Gordon Keep: [00:21:05] But they’re never perfectly on time because it takes a while to filter to a lower level and the people who get frustrated with the process but then the securities commission side of the equation is still a little bit messy in that you’ve still got the 13 jurisdictions. You’ve got Ontario who historically has been trying to make sure a national commission came out with them at the head of it. That’s why it’s never happened because rest the problems of lack of it and lead it. And the current proposal which has been sort of dormant for the last three or four years but started about seven years ago I guess it was. National regulator when B.C. and Ontario and the Feds agree to try and create such an instrument and set it in Ontario was prepared to take an equal provincial role not the dominant and myself and a few others were advisers to Mr DeYoung on the BC side as that was getting set up. Now has got sort of hung up by a bunch of changes the Government’s everywhere. That’s the problem with securities regulations is that they’re provincially. So every time you have a different Premier who has a different mandate or different ideas they don’t necessarily keep the process moving forward. Same with the federal government it is no longer as strongly supportive of the process of pushing the process that was when Flarity was alive. The concept’s a good one where you do not have any province and you had a situation where you only have to go through one body to make changes.
Gordon Keep: [00:23:03] Right now the whole period for instance which is 18 months at the beginning of my career and now down to four months people think they should go to zero.
Gordon Keep: [00:23:11] Or some people think they should go zero. To make any of those changes you can do it just in B.C. or you can do it just in Alberta which is historically what’s happened in B.C. and Alberta have fairly common approaches to regulation. The CPC program actually came out of Alberta as the JPC Junior Pool Company… which then got adopted by us and then adopted by the country.
Gordon Keep: [00:23:37] So most of the innovations… hold periods, shortening short form prospectuses stuff most that came out of the West. Out of Alberta and BC. And after Ontario realized the world hadn’t fallen apart, they decided liked it to. So the advantage of having one, ultimately if it ever does happen is that you don’t have to go back to each legislation, each time it changes done there’s any change, that has to go through 13 legislatures can take three or four years just with government changes. Nothing happens fast and of course that’s why most of the acts are now set up… It’s in the policy section for the changes are going to be made. They can be made in the regulatory part rather than at the legislature part. So the. But even there you still have to have 13 different regulators decide that that’s a good thing. And they all have different mandates. Toronto’s mandate is predominantly mirror image what’s going on in the US. That doesn’t generally apply to TSX Venture. So they’re not… Historically they have not been overly concerned about the venture market. If its collateral damage because of some policy but it allows them to mirror image what’s going on in the US so they can have the Royal Banks and the major companies that make up the TSX 300 be able to survive and raise capital, that’s all the really care about.

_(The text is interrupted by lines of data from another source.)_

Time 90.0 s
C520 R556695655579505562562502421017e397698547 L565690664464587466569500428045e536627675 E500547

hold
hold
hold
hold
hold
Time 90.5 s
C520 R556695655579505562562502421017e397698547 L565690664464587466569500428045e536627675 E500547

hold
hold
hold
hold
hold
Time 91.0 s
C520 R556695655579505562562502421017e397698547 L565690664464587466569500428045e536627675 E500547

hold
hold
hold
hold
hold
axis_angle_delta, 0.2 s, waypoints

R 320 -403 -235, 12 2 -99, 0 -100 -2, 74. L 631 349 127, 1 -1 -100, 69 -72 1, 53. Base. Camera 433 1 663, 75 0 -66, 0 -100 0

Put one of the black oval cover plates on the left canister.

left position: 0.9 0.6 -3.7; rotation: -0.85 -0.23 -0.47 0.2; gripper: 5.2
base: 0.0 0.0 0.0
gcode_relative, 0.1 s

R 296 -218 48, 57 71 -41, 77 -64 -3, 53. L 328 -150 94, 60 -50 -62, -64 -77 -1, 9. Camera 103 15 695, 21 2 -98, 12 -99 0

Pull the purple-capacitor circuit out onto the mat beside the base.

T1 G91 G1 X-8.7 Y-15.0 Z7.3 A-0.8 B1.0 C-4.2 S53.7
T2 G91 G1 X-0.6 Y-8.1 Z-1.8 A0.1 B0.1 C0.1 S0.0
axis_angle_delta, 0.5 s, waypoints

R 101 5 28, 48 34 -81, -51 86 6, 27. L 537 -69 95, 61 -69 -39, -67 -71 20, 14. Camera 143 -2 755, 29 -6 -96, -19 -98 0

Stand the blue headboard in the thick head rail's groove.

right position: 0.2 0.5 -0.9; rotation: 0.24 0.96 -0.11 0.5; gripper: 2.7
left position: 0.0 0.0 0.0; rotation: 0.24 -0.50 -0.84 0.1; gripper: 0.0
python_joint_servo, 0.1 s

Gordon Keep: [00:25:21] It’s it’s a tough area. The good news is we have. This area… can’t remember now. But there’s a… Everybody but Ontario is a member of it and they all adopt each other’s. In other words you file a prospectus in B.C. you nationally file it as well as well except for Ontario. But every other province they rely on BC. If BC says this document is OK to raise money off the back of the other is just blanket rubber stamp it. So you don’t have to have 13 different people giving you comments. Ontario has never joined that as its accepting make sure the National Commission was there and they weren’t going to help. Now having said that trying to to throw Ontario completely under the bus… for most cases they go along with what the CMA recommends and does and they participate in it even though they’re not a member. There are the biggest province… Getting way into the right.
Cory Cleveland: [00:26:28] But it plays such a big part in how a company exists within the marketplace. For a CEO out there who’s running a junior company on the Venture or the CSE what should they know but what should they be aware of to make sure they can navigate that that landscape?
Gordon Keep: [00:26:49] It’s really only material to them when they’re going public or raising capital cause that’s when you’re touching those organizations. And we’ve talked off line previously as to RTO’s versus CPC’s versus IPO’s. And the reason that I predominantly one of the reasons to one of the reasons I predominately do RTO’s versus CPC’s or IPO’s is on an RTO the jurisdiction has been transferred to the stock exchange.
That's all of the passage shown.